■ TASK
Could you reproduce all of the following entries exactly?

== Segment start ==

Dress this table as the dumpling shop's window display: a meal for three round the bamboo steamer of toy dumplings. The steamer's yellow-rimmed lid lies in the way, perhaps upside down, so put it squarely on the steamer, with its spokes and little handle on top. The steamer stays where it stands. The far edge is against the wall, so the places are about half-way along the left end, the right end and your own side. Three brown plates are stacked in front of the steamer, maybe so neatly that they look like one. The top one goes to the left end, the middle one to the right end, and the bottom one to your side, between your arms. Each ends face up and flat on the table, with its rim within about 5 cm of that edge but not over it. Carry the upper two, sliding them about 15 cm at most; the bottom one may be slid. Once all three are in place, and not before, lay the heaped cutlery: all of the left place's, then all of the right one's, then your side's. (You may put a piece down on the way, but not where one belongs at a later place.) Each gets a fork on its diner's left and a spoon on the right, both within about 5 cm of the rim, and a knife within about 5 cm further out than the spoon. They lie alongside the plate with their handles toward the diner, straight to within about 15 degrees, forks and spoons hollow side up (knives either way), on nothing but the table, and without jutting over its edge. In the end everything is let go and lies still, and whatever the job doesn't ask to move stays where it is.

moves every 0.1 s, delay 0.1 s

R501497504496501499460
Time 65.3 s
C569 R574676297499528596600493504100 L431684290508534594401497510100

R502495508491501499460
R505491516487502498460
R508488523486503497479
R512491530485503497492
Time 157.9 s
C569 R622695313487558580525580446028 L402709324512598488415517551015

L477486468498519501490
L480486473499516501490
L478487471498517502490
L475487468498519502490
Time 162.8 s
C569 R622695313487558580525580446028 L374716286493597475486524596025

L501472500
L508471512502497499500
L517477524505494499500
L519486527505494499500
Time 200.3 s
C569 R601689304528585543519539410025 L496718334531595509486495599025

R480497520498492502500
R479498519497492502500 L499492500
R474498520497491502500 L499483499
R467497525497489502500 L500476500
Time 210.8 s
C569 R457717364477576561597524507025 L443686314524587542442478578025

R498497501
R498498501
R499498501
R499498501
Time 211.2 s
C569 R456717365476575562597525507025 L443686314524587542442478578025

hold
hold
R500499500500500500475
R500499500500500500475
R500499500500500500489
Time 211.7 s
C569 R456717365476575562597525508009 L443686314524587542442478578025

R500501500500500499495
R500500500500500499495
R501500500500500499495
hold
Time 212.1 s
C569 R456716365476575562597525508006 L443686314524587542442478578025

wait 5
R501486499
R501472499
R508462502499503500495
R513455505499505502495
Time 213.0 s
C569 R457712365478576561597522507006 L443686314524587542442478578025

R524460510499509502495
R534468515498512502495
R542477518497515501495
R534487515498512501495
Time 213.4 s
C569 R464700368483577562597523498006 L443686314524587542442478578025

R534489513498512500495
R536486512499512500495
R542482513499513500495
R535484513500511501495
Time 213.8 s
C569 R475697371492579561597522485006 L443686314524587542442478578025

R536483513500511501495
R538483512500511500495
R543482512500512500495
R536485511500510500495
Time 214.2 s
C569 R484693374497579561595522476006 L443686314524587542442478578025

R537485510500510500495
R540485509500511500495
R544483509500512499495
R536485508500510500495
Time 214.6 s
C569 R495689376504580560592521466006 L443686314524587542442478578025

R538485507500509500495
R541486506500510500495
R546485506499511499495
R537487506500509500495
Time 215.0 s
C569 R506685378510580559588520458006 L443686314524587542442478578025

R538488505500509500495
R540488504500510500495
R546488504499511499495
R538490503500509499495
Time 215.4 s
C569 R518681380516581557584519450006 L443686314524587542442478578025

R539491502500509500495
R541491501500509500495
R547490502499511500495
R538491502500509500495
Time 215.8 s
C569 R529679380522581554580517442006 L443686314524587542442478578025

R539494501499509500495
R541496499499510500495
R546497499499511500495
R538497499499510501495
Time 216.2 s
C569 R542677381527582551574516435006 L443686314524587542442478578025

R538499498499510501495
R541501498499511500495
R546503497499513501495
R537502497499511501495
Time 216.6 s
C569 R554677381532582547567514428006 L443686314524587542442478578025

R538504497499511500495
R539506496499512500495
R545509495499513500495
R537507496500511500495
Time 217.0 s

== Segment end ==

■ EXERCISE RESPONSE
Dress this table as the dumpling shop's window display: a meal for three round the bamboo steamer of toy dumplings. The steamer's yellow-rimmed lid lies in the way, perhaps upside down, so put it squarely on the steamer, with its spokes and little handle on top. The steamer stays where it stands. The far edge is against the wall, so the places are about half-way along the left end, the right end and your own side. Three brown plates are stacked in front of the steamer, maybe so neatly that they look like one. The top one goes to the left end, the middle one to the right end, and the bottom one to your side, between your arms. Each ends face up and flat on the table, with its rim within about 5 cm of that edge but not over it. Carry the upper two, sliding them about 15 cm at most; the bottom one may be slid. Once all three are in place, and not before, lay the heaped cutlery: all of the left place's, then all of the right one's, then your side's. (You may put a piece down on the way, but not where one belongs at a later place.) Each gets a fork on its diner's left and a spoon on the right, both within about 5 cm of the rim, and a knife within about 5 cm further out than the spoon. They lie alongside the plate with their handles toward the diner, straight to within about 15 degrees, forks and spoons hollow side up (knives either way), on nothing but the table, and without jutting over its edge. In the end everything is let go and lies still, and whatever the job doesn't ask to move stays where it is.

moves every 0.1 s, delay 0.1 s

R501497504496501499460
Time 65.3 s
C569 R574676297499528596600493504100 L431684290508534594401497510100

R502495508491501499460
R505491516487502498460
R508488523486503497479
R512491530485503497492
Time 157.9 s
C569 R622695313487558580525580446028 L402709324512598488415517551015

L477486468498519501490
L480486473499516501490
L478487471498517502490
L475487468498519502490
Time 162.8 s
C569 R622695313487558580525580446028 L374716286493597475486524596025

L501472500
L508471512502497499500
L517477524505494499500
L519486527505494499500
Time 200.3 s
C569 R601689304528585543519539410025 L496718334531595509486495599025

R480497520498492502500
R479498519497492502500 L499492500
R474498520497491502500 L499483499
R467497525497489502500 L500476500
Time 210.8 s
C569 R457717364477576561597524507025 L443686314524587542442478578025

R498497501
R498498501
R499498501
R499498501
Time 211.2 s
C569 R456717365476575562597525507025 L443686314524587542442478578025

hold
hold
R500499500500500500475
R500499500500500500475
R500499500500500500489
Time 211.7 s
C569 R456717365476575562597525508009 L443686314524587542442478578025

R500501500500500499495
R500500500500500499495
R501500500500500499495
hold
Time 212.1 s
C569 R456716365476575562597525508006 L443686314524587542442478578025

wait 5
R501486499
R501472499
R508462502499503500495
R513455505499505502495
Time 213.0 s
C569 R457712365478576561597522507006 L443686314524587542442478578025

R524460510499509502495
R534468515498512502495
R542477518497515501495
R534487515498512501495
Time 213.4 s
C569 R464700368483577562597523498006 L443686314524587542442478578025

R534489513498512500495
R536486512499512500495
R542482513499513500495
R535484513500511501495
Time 213.8 s
C569 R475697371492579561597522485006 L443686314524587542442478578025

R536483513500511501495
R538483512500511500495
R543482512500512500495
R536485511500510500495
Time 214.2 s
C569 R484693374497579561595522476006 L443686314524587542442478578025

R537485510500510500495
R540485509500511500495
R544483509500512499495
R536485508500510500495
Time 214.6 s
C569 R495689376504580560592521466006 L443686314524587542442478578025

R538485507500509500495
R541486506500510500495
R546485506499511499495
R537487506500509500495
Time 215.0 s
C569 R506685378510580559588520458006 L443686314524587542442478578025

R538488505500509500495
R540488504500510500495
R546488504499511499495
R538490503500509499495
Time 215.4 s
C569 R518681380516581557584519450006 L443686314524587542442478578025

R539491502500509500495
R541491501500509500495
R547490502499511500495
R538491502500509500495
Time 215.8 s
C569 R529679380522581554580517442006 L443686314524587542442478578025

R539494501499509500495
R541496499499510500495
R546497499499511500495
R538497499499510501495
Time 216.2 s
C569 R542677381527582551574516435006 L443686314524587542442478578025

R538499498499510501495
R541501498499511500495
R546503497499513501495
R537502497499511501495
Time 216.6 s
C569 R554677381532582547567514428006 L443686314524587542442478578025

R538504497499511500495
R539506496499512500495
R545509495499513500495
R537507496500511500495
Time 217.0 s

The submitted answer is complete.